The Japanese yen has reached a 34-year low against the Singapore dollar, currently at 116.02 yen to S$1 as of Apr. 27, 2024. This fall in the yen’s value is due to downward pressure exerted by the large interest rate gap between the U.S. and Japan, making the yen less attractive to investors.

The U.S. Federal Reserve’s decision to hold off on interest rate cuts has also contributed to the yen’s weakening, as the greenback surges in value and the interest rate gap between the U.S. dollar and yen remains large.
While a weak yen is good news for Singaporean tourists and Japanese exporters, it has negative consequences for Japanese locals.
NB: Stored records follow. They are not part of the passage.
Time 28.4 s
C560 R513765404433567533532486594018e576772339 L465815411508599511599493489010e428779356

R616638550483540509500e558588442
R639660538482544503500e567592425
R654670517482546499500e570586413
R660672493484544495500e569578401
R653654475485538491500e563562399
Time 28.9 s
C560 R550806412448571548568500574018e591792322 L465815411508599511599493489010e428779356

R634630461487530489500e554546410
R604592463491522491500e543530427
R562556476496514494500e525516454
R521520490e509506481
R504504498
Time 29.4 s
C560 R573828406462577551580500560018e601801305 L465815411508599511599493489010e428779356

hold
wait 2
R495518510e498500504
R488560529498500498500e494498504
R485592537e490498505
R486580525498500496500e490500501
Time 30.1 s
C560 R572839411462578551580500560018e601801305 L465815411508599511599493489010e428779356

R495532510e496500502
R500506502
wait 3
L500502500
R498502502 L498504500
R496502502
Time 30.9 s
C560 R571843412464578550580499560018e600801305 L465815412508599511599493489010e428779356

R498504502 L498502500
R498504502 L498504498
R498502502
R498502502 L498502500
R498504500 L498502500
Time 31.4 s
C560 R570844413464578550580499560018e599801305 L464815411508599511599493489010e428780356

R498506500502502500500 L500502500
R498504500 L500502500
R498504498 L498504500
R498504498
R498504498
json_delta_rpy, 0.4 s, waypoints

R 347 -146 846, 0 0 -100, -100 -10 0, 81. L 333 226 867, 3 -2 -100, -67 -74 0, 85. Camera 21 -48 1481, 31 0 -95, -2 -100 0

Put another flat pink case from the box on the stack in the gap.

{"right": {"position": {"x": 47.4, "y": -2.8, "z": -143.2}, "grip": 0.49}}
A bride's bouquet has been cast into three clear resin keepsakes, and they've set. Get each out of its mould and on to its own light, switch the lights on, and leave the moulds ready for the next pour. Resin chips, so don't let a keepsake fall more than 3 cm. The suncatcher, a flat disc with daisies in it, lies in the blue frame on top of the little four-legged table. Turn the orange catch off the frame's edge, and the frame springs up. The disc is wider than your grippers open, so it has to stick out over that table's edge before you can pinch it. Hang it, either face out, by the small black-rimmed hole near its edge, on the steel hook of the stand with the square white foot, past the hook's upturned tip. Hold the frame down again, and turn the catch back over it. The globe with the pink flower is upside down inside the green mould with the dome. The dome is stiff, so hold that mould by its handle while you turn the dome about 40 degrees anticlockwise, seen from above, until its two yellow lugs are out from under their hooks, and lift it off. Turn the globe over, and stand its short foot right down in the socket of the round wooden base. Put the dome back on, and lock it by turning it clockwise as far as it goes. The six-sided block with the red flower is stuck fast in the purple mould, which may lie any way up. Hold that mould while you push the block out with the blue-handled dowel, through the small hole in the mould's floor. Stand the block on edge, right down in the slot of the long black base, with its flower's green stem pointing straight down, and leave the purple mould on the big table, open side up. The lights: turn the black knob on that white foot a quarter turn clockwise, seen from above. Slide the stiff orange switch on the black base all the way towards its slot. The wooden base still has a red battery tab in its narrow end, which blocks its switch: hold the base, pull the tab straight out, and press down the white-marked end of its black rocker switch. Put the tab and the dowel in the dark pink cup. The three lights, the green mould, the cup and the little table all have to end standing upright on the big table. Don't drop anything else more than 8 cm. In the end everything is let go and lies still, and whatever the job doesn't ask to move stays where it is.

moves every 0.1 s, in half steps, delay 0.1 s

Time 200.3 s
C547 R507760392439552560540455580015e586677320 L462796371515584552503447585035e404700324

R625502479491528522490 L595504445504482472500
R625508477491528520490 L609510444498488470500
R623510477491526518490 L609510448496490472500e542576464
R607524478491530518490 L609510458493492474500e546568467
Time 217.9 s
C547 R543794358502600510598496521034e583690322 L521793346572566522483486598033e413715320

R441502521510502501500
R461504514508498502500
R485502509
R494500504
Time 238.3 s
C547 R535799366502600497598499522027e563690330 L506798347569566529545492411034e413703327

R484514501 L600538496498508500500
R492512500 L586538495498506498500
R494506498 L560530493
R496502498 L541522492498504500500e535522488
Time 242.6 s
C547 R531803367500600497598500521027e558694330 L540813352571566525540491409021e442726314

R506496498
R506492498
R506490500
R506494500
With the yen’s purchasing power weakened, Japanese locals face a higher cost of living and are likely to tighten their purse strings.
It remains to be seen whether the Bank of Japan will intervene to prop up the yen, but experts suggest that it is unlikely due to the overall direction of exchange rates determined by the U.S. interest rate outlook.
How much money can i save with the new exchange rate compared with the rates in 2023
If you exchanged 10,000 Singapore dollars in 2023, when the exchange rate was S$1 to 101 yen, compared to the latest rate of S$1 to 116.02 yen, you would get approximately 1,160,200 yen with the new exchange rate.
This is an increase of 150,200 yen compared to the 1,010,000 yen you would have received with the 2023 exchange rate.
Therefore, you would get approximately 15% more yen for your Singapore dollars with the new exchange rate compared to the 2023 rate.
Overall, the weakening yen is a significant economic event that has implications for both Japan and its trading partners, including Singapore.